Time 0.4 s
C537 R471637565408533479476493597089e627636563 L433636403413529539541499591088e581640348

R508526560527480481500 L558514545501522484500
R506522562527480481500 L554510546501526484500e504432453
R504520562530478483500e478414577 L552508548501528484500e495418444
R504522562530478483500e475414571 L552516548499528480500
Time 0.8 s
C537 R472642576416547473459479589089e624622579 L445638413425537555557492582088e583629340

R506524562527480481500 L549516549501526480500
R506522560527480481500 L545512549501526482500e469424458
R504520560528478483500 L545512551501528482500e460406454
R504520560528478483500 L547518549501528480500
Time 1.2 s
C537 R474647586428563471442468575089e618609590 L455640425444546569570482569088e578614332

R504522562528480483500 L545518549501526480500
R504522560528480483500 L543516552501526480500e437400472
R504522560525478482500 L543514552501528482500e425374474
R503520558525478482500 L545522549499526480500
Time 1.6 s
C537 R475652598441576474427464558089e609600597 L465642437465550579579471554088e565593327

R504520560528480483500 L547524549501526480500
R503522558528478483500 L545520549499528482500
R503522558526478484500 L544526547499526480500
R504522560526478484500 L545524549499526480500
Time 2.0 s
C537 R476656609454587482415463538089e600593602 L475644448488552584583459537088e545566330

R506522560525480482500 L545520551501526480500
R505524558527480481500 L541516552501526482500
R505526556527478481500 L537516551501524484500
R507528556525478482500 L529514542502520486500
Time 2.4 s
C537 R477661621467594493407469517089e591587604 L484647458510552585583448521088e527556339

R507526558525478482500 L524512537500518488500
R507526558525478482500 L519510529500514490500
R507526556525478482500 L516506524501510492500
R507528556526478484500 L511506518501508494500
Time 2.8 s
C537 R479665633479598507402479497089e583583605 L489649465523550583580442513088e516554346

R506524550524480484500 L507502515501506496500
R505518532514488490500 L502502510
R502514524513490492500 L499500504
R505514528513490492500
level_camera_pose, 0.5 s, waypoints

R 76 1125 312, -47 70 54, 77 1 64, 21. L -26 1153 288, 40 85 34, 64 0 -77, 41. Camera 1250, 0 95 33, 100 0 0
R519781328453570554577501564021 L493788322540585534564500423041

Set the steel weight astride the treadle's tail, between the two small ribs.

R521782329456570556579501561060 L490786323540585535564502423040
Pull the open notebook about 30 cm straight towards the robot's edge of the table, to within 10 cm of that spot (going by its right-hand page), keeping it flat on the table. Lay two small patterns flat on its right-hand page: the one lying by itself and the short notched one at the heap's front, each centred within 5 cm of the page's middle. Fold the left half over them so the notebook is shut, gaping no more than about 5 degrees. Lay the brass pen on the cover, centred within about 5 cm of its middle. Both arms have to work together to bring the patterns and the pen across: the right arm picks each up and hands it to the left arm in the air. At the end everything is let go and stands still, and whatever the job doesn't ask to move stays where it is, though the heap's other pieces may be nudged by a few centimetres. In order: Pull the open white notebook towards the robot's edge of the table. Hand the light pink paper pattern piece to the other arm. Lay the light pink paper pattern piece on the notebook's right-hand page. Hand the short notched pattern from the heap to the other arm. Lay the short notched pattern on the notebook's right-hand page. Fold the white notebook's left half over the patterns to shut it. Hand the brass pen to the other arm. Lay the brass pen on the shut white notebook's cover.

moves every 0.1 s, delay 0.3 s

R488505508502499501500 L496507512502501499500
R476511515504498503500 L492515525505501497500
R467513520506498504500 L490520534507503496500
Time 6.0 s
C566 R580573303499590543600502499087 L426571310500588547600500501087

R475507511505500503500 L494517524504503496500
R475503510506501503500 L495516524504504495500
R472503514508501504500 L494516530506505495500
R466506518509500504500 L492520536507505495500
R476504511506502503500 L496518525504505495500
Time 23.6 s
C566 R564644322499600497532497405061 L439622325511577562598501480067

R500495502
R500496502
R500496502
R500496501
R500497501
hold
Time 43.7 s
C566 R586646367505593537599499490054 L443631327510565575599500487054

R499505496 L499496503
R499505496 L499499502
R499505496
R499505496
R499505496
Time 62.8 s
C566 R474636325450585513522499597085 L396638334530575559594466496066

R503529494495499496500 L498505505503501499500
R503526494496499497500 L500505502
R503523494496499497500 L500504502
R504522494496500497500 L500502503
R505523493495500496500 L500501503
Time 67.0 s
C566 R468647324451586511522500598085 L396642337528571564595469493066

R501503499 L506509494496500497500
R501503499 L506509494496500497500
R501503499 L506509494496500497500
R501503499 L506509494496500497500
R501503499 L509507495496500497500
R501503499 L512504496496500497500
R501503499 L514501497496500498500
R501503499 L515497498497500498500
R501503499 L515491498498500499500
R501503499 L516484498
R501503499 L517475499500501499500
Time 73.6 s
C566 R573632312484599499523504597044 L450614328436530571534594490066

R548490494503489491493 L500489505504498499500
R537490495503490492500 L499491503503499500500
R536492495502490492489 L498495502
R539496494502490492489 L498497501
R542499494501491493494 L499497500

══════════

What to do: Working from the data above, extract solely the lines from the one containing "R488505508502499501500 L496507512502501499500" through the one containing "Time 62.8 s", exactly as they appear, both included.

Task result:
R488505508502499501500 L496507512502501499500
R476511515504498503500 L492515525505501497500
R467513520506498504500 L490520534507503496500
Time 6.0 s
C566 R580573303499590543600502499087 L426571310500588547600500501087

R475507511505500503500 L494517524504503496500
R475503510506501503500 L495516524504504495500
R472503514508501504500 L494516530506505495500
R466506518509500504500 L492520536507505495500
R476504511506502503500 L496518525504505495500
Time 23.6 s
C566 R564644322499600497532497405061 L439622325511577562598501480067

R500495502
R500496502
R500496502
R500496501
R500497501
hold
Time 43.7 s
C566 R586646367505593537599499490054 L443631327510565575599500487054

R499505496 L499496503
R499505496 L499499502
R499505496
R499505496
R499505496
Time 62.8 s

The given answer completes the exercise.